2012-11-16. Czy to nie ryzykownie powiedzieć o kapuście, że jest piękna? Jednak nie. Bo dzisiejsze odmiany kapusty potrafią być roślinami dekoracyjnymi, jak zresztą i dyniowate. Ale nawet w wypadku zwykłej kapusty znaleźć urodę – urodę koloru. To kapusta czerwona, nawet ugotowana, zdobi stół na serio. Jej głęboki kolor ożywia każdy obiad, nawet ten bardzo tradycyjny, czyli mięsno-kartoflany, zwykle bury.

 Dobrą sałatkę wykonuje się szybko, łatwo, efekt prawie wszystkim smakuje. Przepis mam od kolegi z jednego z forów. Niestety, odszedł na zawsze. W listopadzie chcę go wspomnieć. Był smakoszem i świetnym kucharzem. Biesiadowaliśmy wiele razy, był także szczodrym gospodarzem. Ku pamięci podaję jego receptę i rekomenduję ją jako dobry dodatek do obiadu.

Kapusta czerwona Wojtka – Scana

Główkę kapusty czerwonej poszatkować w krótkie kawałki (najpierw w ósemki, które łatwo się szatkuje, odrzucając grubsze części głąba). Obgotować w osolonej wodzie do średniomiękkości, odcedzić, schłodzić. Wymieszać z cukrem, dobrym octem winnym (choć i balsamico jest tu znakomity!) i koniecznie odrobiną oliwy.

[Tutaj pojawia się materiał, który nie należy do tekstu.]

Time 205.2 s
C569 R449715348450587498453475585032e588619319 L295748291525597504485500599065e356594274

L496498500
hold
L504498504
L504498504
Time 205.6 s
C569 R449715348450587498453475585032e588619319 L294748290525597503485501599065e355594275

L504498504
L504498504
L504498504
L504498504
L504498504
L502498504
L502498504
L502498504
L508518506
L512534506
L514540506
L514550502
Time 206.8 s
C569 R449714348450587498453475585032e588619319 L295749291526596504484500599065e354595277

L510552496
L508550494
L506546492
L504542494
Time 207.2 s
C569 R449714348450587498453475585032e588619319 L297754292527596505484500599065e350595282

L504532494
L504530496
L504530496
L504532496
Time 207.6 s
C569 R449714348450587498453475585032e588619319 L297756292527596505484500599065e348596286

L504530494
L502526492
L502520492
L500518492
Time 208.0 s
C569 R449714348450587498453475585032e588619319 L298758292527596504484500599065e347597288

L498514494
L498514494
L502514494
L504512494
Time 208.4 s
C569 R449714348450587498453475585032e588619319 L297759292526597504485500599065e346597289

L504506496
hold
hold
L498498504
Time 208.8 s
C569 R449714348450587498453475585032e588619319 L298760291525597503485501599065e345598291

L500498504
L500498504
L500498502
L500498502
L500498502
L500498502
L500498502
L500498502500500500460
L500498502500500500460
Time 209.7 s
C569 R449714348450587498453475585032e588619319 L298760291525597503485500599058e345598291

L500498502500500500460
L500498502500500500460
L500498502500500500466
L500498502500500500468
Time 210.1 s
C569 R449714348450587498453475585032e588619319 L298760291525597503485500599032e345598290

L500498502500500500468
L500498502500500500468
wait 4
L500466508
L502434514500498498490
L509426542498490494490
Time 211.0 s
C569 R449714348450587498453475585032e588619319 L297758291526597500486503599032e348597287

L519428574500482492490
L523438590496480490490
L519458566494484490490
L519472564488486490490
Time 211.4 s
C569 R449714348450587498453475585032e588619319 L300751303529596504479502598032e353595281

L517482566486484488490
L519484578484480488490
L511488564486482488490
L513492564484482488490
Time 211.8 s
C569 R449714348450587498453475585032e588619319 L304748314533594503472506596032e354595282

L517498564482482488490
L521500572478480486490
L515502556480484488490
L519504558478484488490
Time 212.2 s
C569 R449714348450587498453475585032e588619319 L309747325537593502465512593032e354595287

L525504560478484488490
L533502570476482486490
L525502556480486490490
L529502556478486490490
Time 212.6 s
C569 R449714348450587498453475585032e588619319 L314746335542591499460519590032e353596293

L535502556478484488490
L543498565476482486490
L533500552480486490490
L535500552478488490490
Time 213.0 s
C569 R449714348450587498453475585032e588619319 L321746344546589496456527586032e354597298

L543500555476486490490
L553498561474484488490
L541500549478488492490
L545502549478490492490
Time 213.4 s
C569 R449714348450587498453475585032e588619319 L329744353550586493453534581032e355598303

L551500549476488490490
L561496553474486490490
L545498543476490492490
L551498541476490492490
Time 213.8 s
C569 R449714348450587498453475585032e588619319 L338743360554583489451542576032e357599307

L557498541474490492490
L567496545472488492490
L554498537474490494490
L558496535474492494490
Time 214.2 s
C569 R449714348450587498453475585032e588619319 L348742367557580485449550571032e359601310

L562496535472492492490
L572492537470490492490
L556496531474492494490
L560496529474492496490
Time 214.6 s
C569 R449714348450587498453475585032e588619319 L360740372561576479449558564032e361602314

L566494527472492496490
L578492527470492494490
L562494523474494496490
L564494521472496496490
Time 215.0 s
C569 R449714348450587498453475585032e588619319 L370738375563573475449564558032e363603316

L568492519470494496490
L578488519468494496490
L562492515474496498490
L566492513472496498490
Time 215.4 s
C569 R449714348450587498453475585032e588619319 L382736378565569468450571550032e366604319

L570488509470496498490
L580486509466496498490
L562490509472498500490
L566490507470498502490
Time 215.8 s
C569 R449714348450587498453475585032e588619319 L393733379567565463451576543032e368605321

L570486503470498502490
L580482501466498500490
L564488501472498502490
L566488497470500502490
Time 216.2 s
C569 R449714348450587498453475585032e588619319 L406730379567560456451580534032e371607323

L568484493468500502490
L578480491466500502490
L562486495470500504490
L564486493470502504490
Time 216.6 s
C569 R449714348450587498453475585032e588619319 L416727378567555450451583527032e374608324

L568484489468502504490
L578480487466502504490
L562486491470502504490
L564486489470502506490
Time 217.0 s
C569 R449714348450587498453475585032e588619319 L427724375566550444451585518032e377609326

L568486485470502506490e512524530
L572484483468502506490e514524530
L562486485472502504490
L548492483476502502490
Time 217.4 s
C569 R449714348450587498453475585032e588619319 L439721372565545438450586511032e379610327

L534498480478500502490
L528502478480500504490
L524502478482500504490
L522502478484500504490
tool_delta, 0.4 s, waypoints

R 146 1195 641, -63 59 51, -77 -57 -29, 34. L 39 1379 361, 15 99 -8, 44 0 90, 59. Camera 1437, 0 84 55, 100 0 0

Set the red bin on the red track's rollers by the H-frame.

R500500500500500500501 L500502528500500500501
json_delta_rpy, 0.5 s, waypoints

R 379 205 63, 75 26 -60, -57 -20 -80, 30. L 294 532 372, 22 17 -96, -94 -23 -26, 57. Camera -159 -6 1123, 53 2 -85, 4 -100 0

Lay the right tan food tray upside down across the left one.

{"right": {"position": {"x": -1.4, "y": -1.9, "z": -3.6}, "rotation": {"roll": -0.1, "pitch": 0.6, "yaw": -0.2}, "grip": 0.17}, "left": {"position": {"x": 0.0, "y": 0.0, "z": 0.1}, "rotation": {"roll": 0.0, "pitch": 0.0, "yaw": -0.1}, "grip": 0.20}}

Dodać drobno pokrojone w kostkę jabłka i cebulę. Proporcje na nosa – na średnią główkę kapusty jedno duże, winne jabłko, dwie średnie cebule. Sałatka musi być wyraźnie słodko-kwaśna.

Dopowiem, jak to ja, że do takiej kapusty można dodać rodzynki, suszone żurawiny, wiśnie, śliwki, kandyzowany ananas, różne rodzaje orzechów. Zyska wtedy nowy wymiar, będzie mniej banalna.

Nie przejmujmy się tym, że podczas gotowania kapusta traci jaskrawy kolor i robi się wyblakłoniebieska. Po dodaniu octu, efektowny fiolet wraca. Zamiast octu można użyć cytryny; a może spróbować innych cytrusów?